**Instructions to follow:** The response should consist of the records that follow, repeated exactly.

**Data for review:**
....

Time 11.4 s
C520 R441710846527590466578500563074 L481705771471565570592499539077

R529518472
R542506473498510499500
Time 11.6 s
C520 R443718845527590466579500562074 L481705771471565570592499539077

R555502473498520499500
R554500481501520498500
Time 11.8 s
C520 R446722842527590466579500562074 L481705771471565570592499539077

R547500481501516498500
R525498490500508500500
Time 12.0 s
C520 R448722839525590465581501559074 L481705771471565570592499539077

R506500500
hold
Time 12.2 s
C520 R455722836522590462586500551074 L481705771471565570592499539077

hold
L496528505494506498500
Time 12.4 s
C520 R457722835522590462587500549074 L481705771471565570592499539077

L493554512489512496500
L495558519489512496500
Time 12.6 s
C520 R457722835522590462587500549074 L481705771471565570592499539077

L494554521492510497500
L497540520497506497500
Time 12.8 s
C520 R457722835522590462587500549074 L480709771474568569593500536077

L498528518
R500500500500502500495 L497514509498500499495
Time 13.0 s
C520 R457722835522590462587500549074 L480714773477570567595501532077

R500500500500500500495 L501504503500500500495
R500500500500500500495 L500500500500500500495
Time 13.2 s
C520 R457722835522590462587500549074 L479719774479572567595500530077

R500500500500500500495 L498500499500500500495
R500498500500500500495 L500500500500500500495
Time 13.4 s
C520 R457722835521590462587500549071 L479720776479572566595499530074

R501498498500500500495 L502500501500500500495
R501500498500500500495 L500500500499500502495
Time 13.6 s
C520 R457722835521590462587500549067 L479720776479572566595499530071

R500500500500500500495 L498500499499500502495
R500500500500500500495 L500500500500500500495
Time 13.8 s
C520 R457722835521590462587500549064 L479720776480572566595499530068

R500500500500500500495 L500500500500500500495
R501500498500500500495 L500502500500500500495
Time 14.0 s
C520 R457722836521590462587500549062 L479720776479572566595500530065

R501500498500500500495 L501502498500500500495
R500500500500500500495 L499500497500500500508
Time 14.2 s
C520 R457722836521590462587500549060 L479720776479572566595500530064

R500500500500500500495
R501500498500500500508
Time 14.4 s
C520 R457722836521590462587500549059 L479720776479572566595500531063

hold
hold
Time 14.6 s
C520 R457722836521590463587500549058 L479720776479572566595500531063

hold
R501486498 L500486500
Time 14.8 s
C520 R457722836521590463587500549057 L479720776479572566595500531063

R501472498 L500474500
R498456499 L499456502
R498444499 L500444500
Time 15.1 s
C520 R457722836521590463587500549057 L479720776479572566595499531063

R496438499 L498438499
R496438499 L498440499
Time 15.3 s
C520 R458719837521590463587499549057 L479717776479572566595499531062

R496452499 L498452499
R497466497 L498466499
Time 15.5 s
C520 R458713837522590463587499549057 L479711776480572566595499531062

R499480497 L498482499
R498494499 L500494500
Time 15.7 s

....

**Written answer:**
Time 11.4 s
C520 R441710846527590466578500563074 L481705771471565570592499539077

R529518472
R542506473498510499500
Time 11.6 s
C520 R443718845527590466579500562074 L481705771471565570592499539077

R555502473498520499500
R554500481501520498500
Time 11.8 s
C520 R446722842527590466579500562074 L481705771471565570592499539077

R547500481501516498500
R525498490500508500500
Time 12.0 s
C520 R448722839525590465581501559074 L481705771471565570592499539077

R506500500
hold
Time 12.2 s
C520 R455722836522590462586500551074 L481705771471565570592499539077

hold
L496528505494506498500
Time 12.4 s
C520 R457722835522590462587500549074 L481705771471565570592499539077

L493554512489512496500
L495558519489512496500
Time 12.6 s
C520 R457722835522590462587500549074 L481705771471565570592499539077

L494554521492510497500
L497540520497506497500
Time 12.8 s
C520 R457722835522590462587500549074 L480709771474568569593500536077

L498528518
R500500500500502500495 L497514509498500499495
Time 13.0 s
C520 R457722835522590462587500549074 L480714773477570567595501532077

R500500500500500500495 L501504503500500500495
R500500500500500500495 L500500500500500500495
Time 13.2 s
C520 R457722835522590462587500549074 L479719774479572567595500530077

R500500500500500500495 L498500499500500500495
R500498500500500500495 L500500500500500500495
Time 13.4 s
C520 R457722835521590462587500549071 L479720776479572566595499530074

R501498498500500500495 L502500501500500500495
R501500498500500500495 L500500500499500502495
Time 13.6 s
C520 R457722835521590462587500549067 L479720776479572566595499530071

R500500500500500500495 L498500499499500502495
R500500500500500500495 L500500500500500500495
Time 13.8 s
C520 R457722835521590462587500549064 L479720776480572566595499530068

R500500500500500500495 L500500500500500500495
R501500498500500500495 L500502500500500500495
Time 14.0 s
C520 R457722836521590462587500549062 L479720776479572566595500530065

R501500498500500500495 L501502498500500500495
R500500500500500500495 L499500497500500500508
Time 14.2 s
C520 R457722836521590462587500549060 L479720776479572566595500530064

R500500500500500500495
R501500498500500500508
Time 14.4 s
C520 R457722836521590462587500549059 L479720776479572566595500531063

hold
hold
Time 14.6 s
C520 R457722836521590463587500549058 L479720776479572566595500531063

hold
R501486498 L500486500
Time 14.8 s
C520 R457722836521590463587500549057 L479720776479572566595500531063

R501472498 L500474500
R498456499 L499456502
R498444499 L500444500
Time 15.1 s
C520 R457722836521590463587500549057 L479720776479572566595499531063

R496438499 L498438499
R496438499 L498440499
Time 15.3 s
C520 R458719837521590463587499549057 L479717776479572566595499531062

R496452499 L498452499
R497466497 L498466499
Time 15.5 s
C520 R458713837522590463587499549057 L479711776480572566595499531062

R499480497 L498482499
R498494499 L500494500
Time 15.7 s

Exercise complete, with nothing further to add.